Why does the regime get blamed for most of the civilian deaths?
Simply put, rebels and other factions don't have the equipment or firepower to launch many of the major attacks that have killed civilians. Kozak calls this "asymmetrical warfare."
"Asymmetrical warfare is basically when war is conducted by fighters that are not of equal strength," he said. "The regime has a standing military, (and) the opposition does not."
And that gives the regime a technological edge.
"They can use the air force, ballistic missiles, chemical weapons, mass heavy artillery," Kozak said.
Are attacks against civilians helping either side in the war?
The Assad government certainly benefits from eliminating civilians in opposition areas, Kozak said.
The regime has managed to "besiege, soften, and ultimately force the surrender of opposition-held urban centers -- thereby avoiding manpower-intensive urban warfare," he said.
And the attacks can "demoralize and displace civilian populations in opposition-held terrain."

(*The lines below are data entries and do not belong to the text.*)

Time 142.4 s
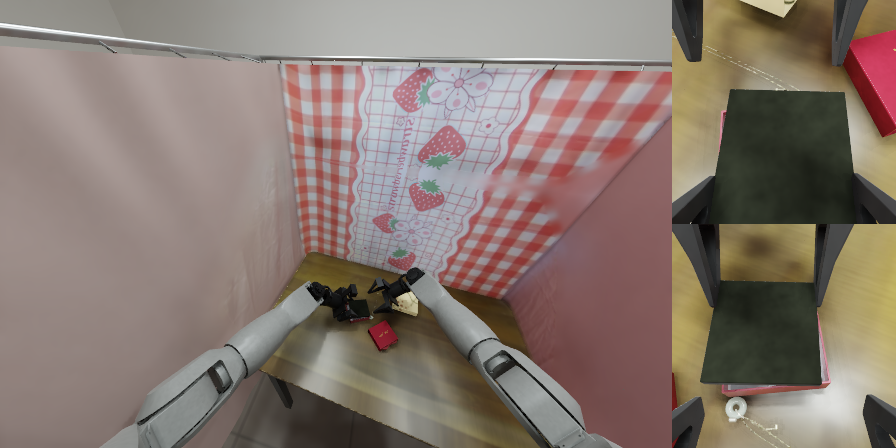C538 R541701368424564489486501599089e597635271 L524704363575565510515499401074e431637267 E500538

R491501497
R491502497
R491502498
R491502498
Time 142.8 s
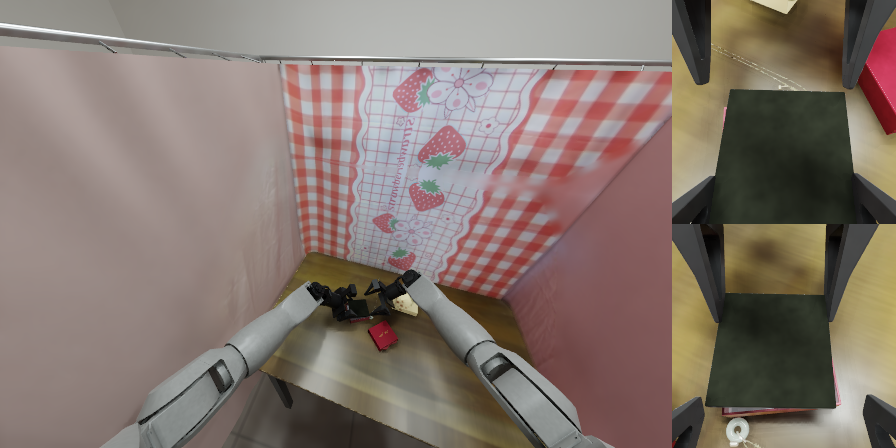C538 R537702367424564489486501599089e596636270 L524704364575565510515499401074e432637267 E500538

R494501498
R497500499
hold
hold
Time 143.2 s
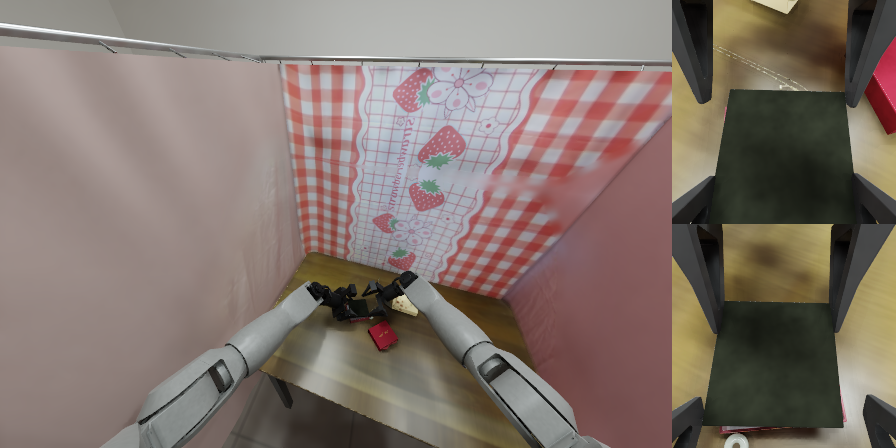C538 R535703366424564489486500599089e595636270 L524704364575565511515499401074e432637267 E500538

"The greatest threat facing the regime is ultimately the creation of a credible political alternative that could rally international support and challenge its claims to legitimate governance," Kozak said.
"The regime's sustained pressure on civilian populations and infrastructure precludes this development by disrupting day-to-day life in opposition-held regions and driving civilians to flee either into regime-held terrain or out of the country entirely. The regime thus bolsters its own claim as the sole legitimate protector of its citizens in part through a humanitarian crisis of its own design."